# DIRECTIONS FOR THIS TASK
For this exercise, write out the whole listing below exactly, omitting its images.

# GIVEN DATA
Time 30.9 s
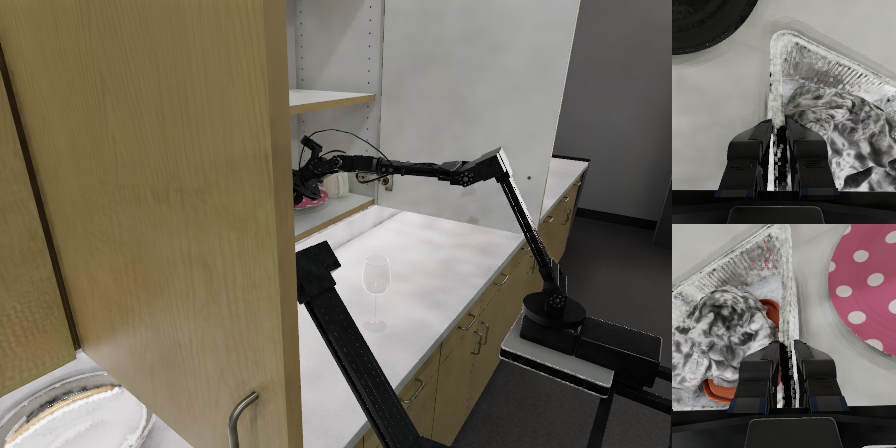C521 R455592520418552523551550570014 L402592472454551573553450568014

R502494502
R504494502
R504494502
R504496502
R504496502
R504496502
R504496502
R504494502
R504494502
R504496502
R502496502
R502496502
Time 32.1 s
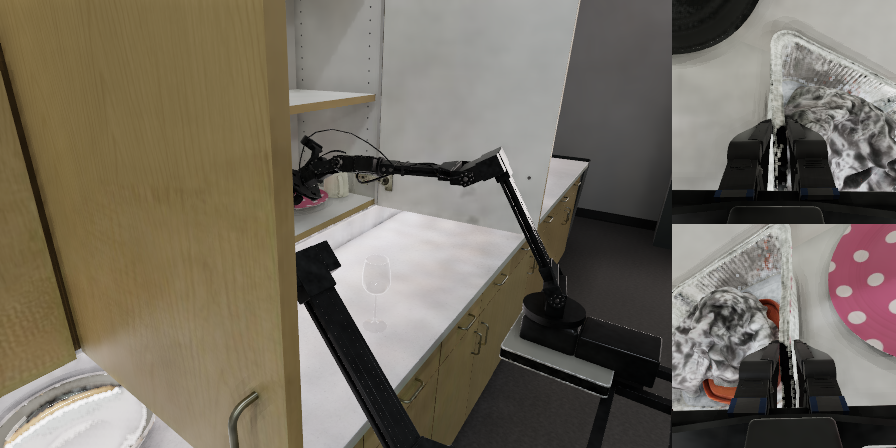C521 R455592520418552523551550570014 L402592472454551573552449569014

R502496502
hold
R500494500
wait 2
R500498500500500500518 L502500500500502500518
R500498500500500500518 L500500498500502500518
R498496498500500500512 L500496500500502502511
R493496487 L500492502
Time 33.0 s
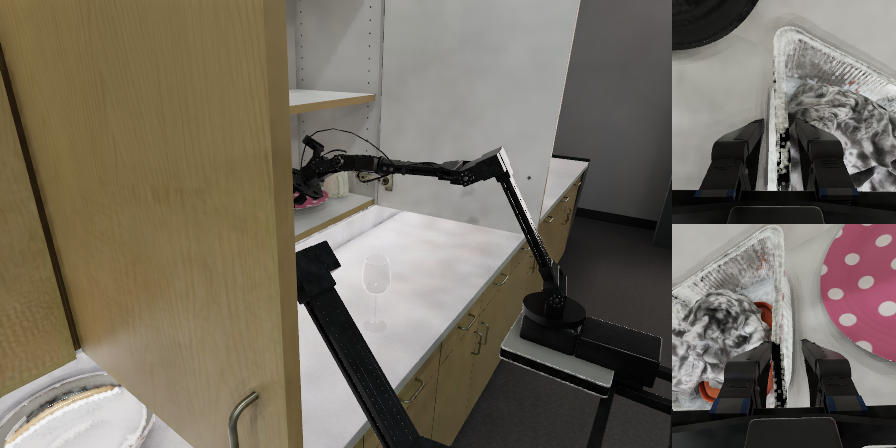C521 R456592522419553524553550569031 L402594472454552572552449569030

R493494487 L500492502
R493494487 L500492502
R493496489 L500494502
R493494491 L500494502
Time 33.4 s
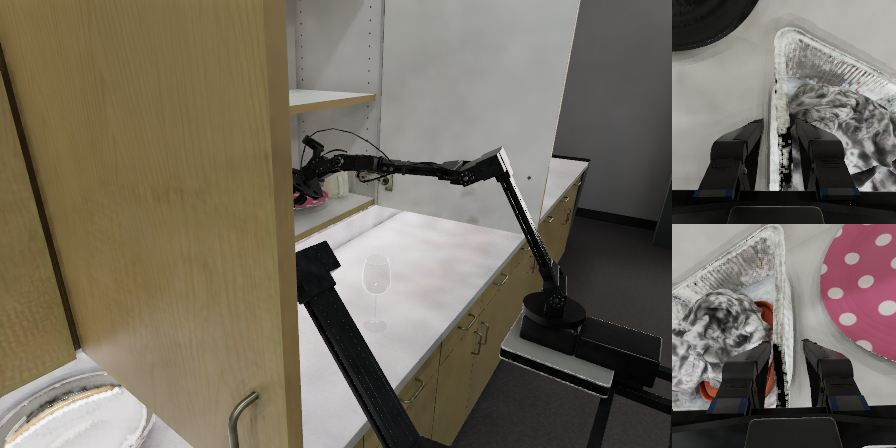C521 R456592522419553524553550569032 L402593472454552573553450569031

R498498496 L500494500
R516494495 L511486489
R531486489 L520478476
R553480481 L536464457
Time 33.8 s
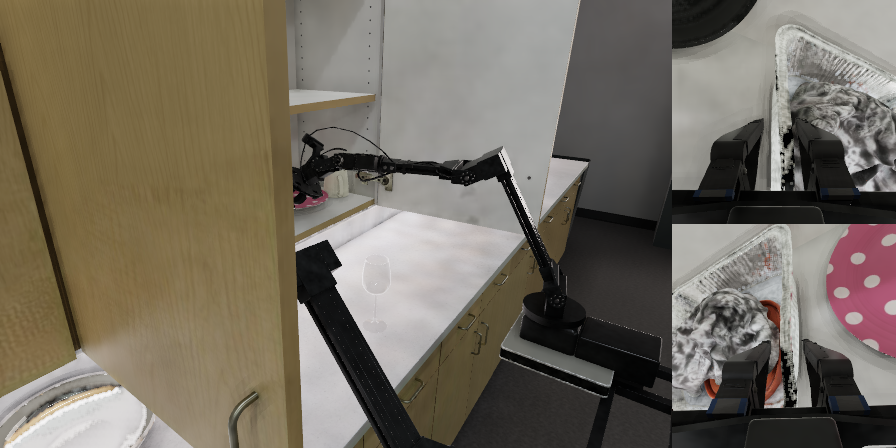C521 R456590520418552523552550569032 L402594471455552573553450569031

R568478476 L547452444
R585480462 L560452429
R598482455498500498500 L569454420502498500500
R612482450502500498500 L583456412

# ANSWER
Time 30.9 s
C521 R455592520418552523551550570014 L402592472454551573553450568014

R502494502
R504494502
R504494502
R504496502
R504496502
R504496502
R504496502
R504494502
R504494502
R504496502
R502496502
R502496502
Time 32.1 s
C521 R455592520418552523551550570014 L402592472454551573552449569014

R502496502
hold
R500494500
wait 2
R500498500500500500518 L502500500500502500518
R500498500500500500518 L500500498500502500518
R498496498500500500512 L500496500500502502511
R493496487 L500492502
Time 33.0 s
C521 R456592522419553524553550569031 L402594472454552572552449569030

R493494487 L500492502
R493494487 L500492502
R493496489 L500494502
R493494491 L500494502
Time 33.4 s
C521 R456592522419553524553550569032 L402593472454552573553450569031

R498498496 L500494500
R516494495 L511486489
R531486489 L520478476
R553480481 L536464457
Time 33.8 s
C521 R456590520418552523552550569032 L402594471455552573553450569031

R568478476 L547452444
R585480462 L560452429
R598482455498500498500 L569454420502498500500
R612482450502500498500 L583456412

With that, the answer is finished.